Google Inc. (GOOG) recently announced that it has acquired a Canadian start-up company BufferBox, which provides lockers to receive e-commerce shipments. The terms of the deal were not disclosed.
Waterloo, Ontario-based BufferBox provides all online users with temporary lockers from where they can retrieve packages ordered online. The company offers an automated, self-serve parcel pick-up station as a locker, which is a more convenient shipping alternative to home delivery. The company has its storage lockers in and around Toronto.
To avail the locker service, users will have to sign up to receive a BufferBox shipping address, which is then provided to online merchants. On the arrival of the package to one of BufferBox's self-serve kiosks, the user receives an email that has a single-use PIN. At the time of collecting the package, the user needs to provide the PIN to access the locker.
Google is a market leader in online advertising and it has been exploring various ways to increase its revenue and fight competition. The company has stepped up its efforts in the e-commerce space. In June, the company announced that retailers will now have to pay for space on Google Shopping service in a bid to strengthen its position against major online retailer Amazon.com Inc. (AMZN).
The BufferBox deal shows that e-commerce is becoming an important part of Google's strategy. The acquisition will enable Google to better compete with the likes of Amazon by giving its customers a better shopping experience. The service will save time for customers and also prevent theft or mismanagement of goods.
Amazon already offers a similar locker facility for deliveries in certain urban areas, including San Francisco. The company has storage units for its Locker service at grocery and convenience stores like 7-Eleven. Recently, it also signed deals with Radio Shack and Staples to install its lockers at their stores.
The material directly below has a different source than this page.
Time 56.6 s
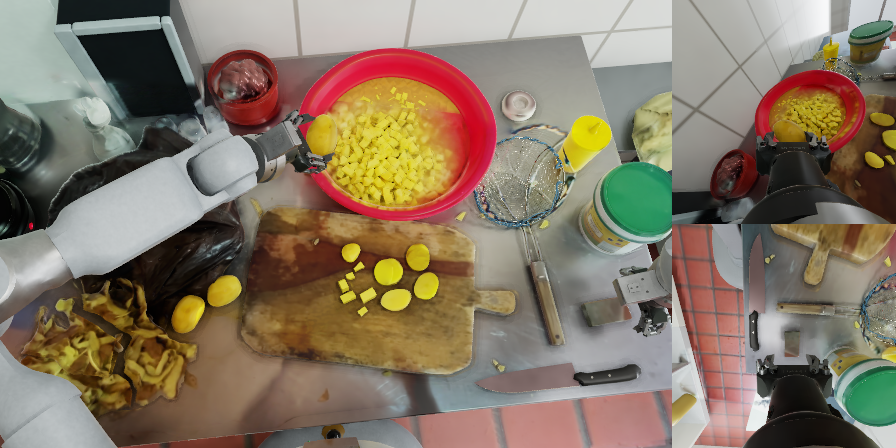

Though Google is the leading search engine provider, it still lags online retail giants Amazon and eBay Inc. (EBAY) in terms of shopping-related searches.
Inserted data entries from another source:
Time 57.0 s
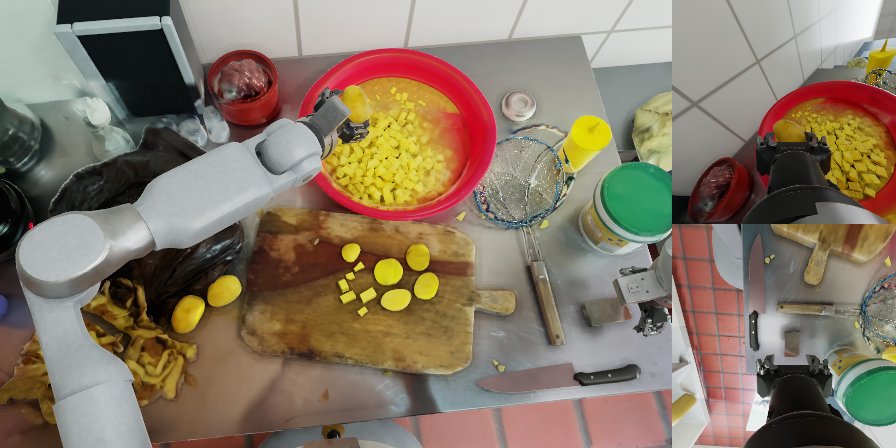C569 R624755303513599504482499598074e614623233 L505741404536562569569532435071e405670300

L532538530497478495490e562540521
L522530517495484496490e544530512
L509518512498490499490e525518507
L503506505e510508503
The Internet search engine provider is on an acquisition spree. The company continues to pick up smaller companies with specialized technology to boost its different offerings. Just last week, the company acquired an online marketing startup company Incentive Targeting Inc. to enable consumers to buy premium goods and services at lower prices. In September, Google acquired start-up VirusTotal to beef up protection for its Internet services and Nik Software, a 17 year old company, which specializes in advanced photo editing
Google has done well in the third quarter, with its gross revenue touching a record $14.10 billion. Revenues, from both Google-owned and partner sites, continued to grow in double digits on a year-over-year basis. Historically, Google has always fared better than Yahoo Inc (YHOO), which has been struggling to uphold itself and Microsoft (MSFT), which is yet to gain critical mass.